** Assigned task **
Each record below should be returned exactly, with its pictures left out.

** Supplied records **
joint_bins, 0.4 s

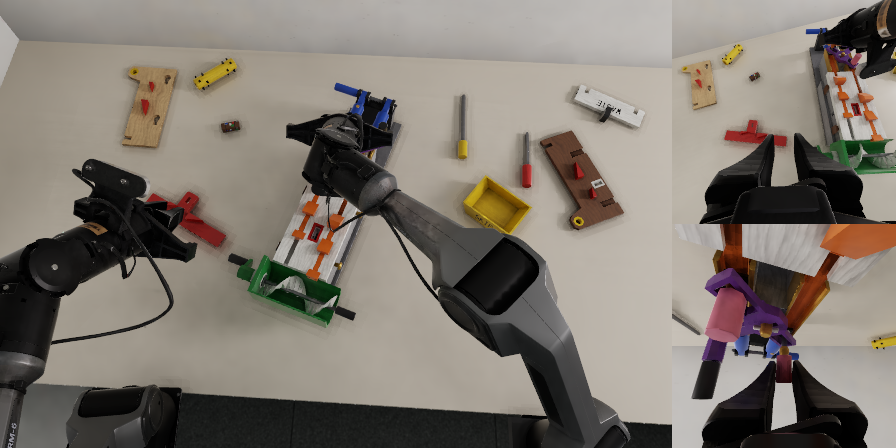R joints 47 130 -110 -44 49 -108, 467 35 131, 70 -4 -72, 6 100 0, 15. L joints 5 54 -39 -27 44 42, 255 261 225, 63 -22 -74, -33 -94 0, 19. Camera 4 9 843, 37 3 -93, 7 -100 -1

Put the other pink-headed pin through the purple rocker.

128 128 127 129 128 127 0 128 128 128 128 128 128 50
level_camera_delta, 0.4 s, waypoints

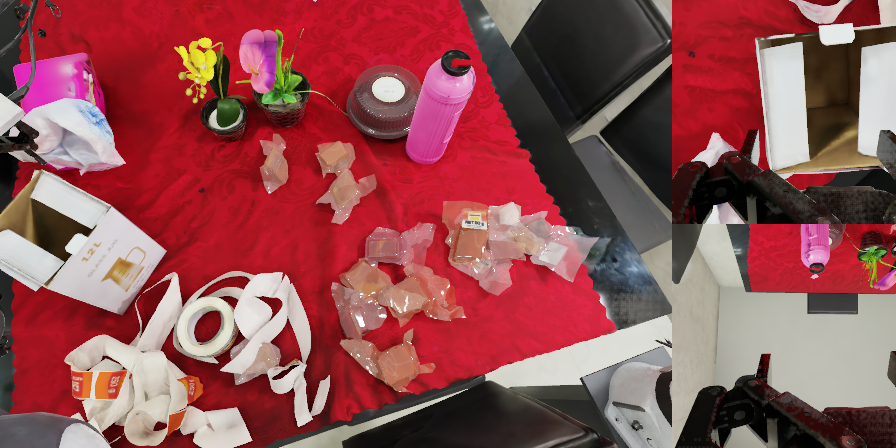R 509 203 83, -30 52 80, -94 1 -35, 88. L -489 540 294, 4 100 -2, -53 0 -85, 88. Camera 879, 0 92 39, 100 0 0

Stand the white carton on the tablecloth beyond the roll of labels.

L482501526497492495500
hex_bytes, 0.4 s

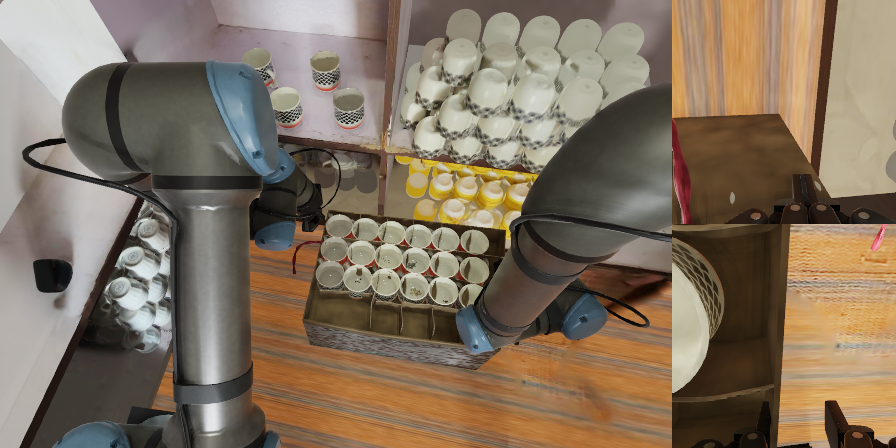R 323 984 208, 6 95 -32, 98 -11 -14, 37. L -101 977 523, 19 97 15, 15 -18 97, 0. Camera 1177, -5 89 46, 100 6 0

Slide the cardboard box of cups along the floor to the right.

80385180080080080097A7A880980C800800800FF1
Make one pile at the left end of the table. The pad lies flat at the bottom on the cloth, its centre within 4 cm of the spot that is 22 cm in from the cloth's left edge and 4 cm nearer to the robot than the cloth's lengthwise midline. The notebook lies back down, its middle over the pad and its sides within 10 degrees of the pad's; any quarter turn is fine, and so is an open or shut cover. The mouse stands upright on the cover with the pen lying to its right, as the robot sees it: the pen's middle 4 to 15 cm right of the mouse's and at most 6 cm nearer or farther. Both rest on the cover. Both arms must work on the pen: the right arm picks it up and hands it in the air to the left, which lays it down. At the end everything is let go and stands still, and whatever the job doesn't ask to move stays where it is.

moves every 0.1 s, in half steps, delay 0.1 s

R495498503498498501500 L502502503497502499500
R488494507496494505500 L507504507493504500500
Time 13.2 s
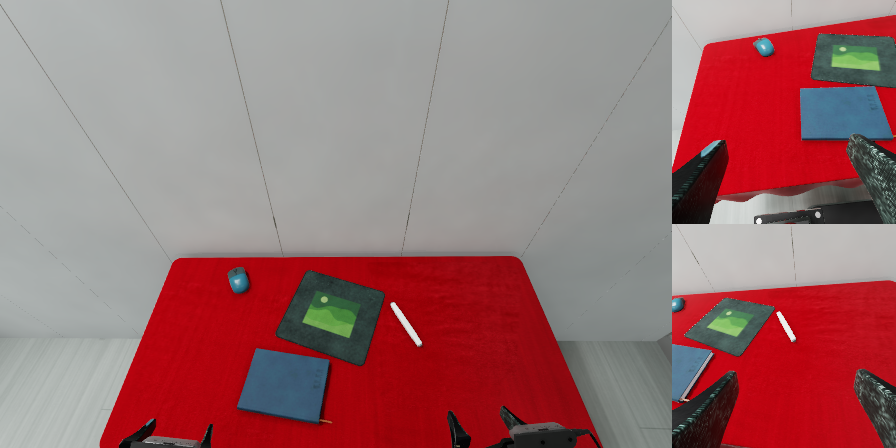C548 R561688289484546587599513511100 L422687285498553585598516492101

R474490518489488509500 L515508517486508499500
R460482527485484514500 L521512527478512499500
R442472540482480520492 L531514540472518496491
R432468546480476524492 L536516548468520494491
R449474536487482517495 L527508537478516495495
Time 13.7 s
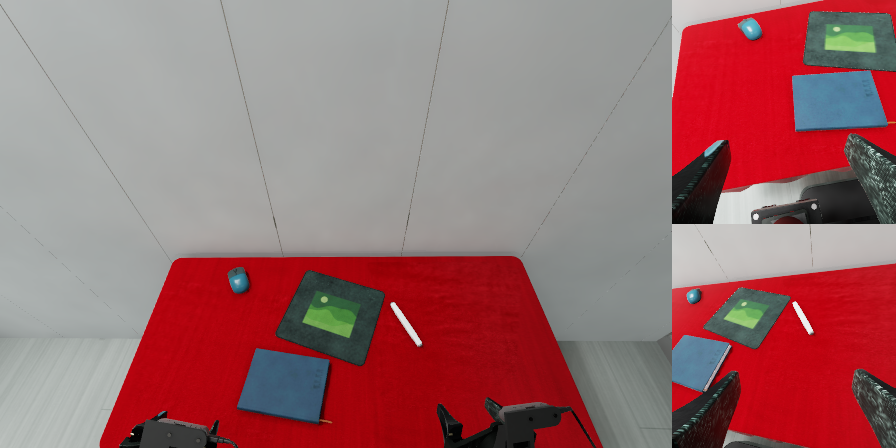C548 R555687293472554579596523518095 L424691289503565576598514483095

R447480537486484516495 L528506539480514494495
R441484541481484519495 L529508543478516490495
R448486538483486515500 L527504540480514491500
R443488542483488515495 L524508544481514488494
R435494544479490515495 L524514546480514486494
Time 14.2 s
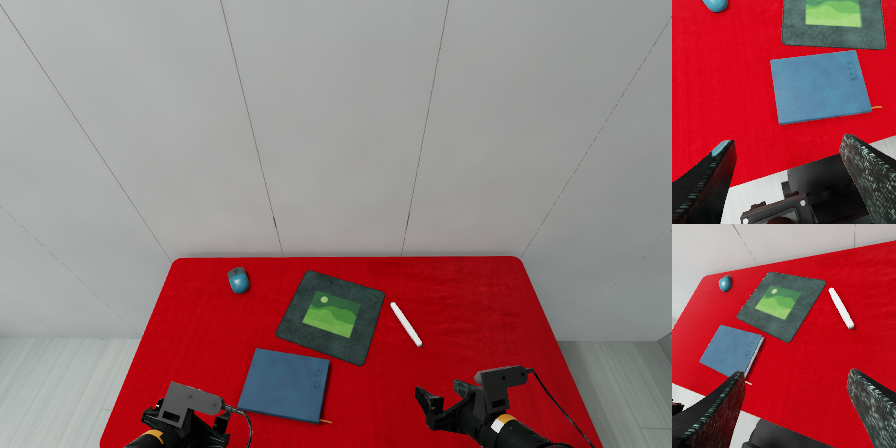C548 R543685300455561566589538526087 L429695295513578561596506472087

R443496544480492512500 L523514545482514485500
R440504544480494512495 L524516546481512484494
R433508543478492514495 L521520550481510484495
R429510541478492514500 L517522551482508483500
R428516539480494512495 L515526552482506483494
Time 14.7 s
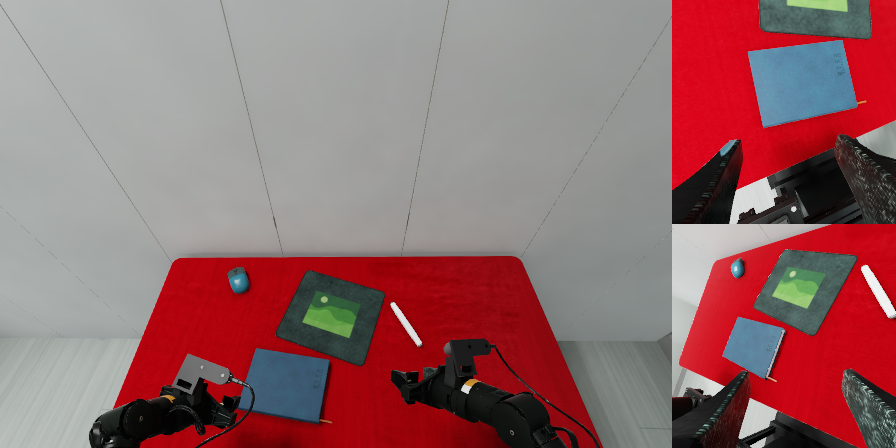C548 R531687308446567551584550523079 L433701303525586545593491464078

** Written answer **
joint_bins, 0.4 s

R joints 47 130 -110 -44 49 -108, 467 35 131, 70 -4 -72, 6 100 0, 15. L joints 5 54 -39 -27 44 42, 255 261 225, 63 -22 -74, -33 -94 0, 19. Camera 4 9 843, 37 3 -93, 7 -100 -1

Put the other pink-headed pin through the purple rocker.

128 128 127 129 128 127 0 128 128 128 128 128 128 50
level_camera_delta, 0.4 s, waypoints

R 509 203 83, -30 52 80, -94 1 -35, 88. L -489 540 294, 4 100 -2, -53 0 -85, 88. Camera 879, 0 92 39, 100 0 0

Stand the white carton on the tablecloth beyond the roll of labels.

L482501526497492495500
hex_bytes, 0.4 s

R 323 984 208, 6 95 -32, 98 -11 -14, 37. L -101 977 523, 19 97 15, 15 -18 97, 0. Camera 1177, -5 89 46, 100 6 0

Slide the cardboard box of cups along the floor to the right.

80385180080080080097A7A880980C800800800FF1
Make one pile at the left end of the table. The pad lies flat at the bottom on the cloth, its centre within 4 cm of the spot that is 22 cm in from the cloth's left edge and 4 cm nearer to the robot than the cloth's lengthwise midline. The notebook lies back down, its middle over the pad and its sides within 10 degrees of the pad's; any quarter turn is fine, and so is an open or shut cover. The mouse stands upright on the cover with the pen lying to its right, as the robot sees it: the pen's middle 4 to 15 cm right of the mouse's and at most 6 cm nearer or farther. Both rest on the cover. Both arms must work on the pen: the right arm picks it up and hands it in the air to the left, which lays it down. At the end everything is let go and stands still, and whatever the job doesn't ask to move stays where it is.

moves every 0.1 s, in half steps, delay 0.1 s

R495498503498498501500 L502502503497502499500
R488494507496494505500 L507504507493504500500
Time 13.2 s
C548 R561688289484546587599513511100 L422687285498553585598516492101

R474490518489488509500 L515508517486508499500
R460482527485484514500 L521512527478512499500
R442472540482480520492 L531514540472518496491
R432468546480476524492 L536516548468520494491
R449474536487482517495 L527508537478516495495
Time 13.7 s
C548 R555687293472554579596523518095 L424691289503565576598514483095

R447480537486484516495 L528506539480514494495
R441484541481484519495 L529508543478516490495
R448486538483486515500 L527504540480514491500
R443488542483488515495 L524508544481514488494
R435494544479490515495 L524514546480514486494
Time 14.2 s
C548 R543685300455561566589538526087 L429695295513578561596506472087

R443496544480492512500 L523514545482514485500
R440504544480494512495 L524516546481512484494
R433508543478492514495 L521520550481510484495
R429510541478492514500 L517522551482508483500
R428516539480494512495 L515526552482506483494
Time 14.7 s
C548 R531687308446567551584550523079 L433701303525586545593491464078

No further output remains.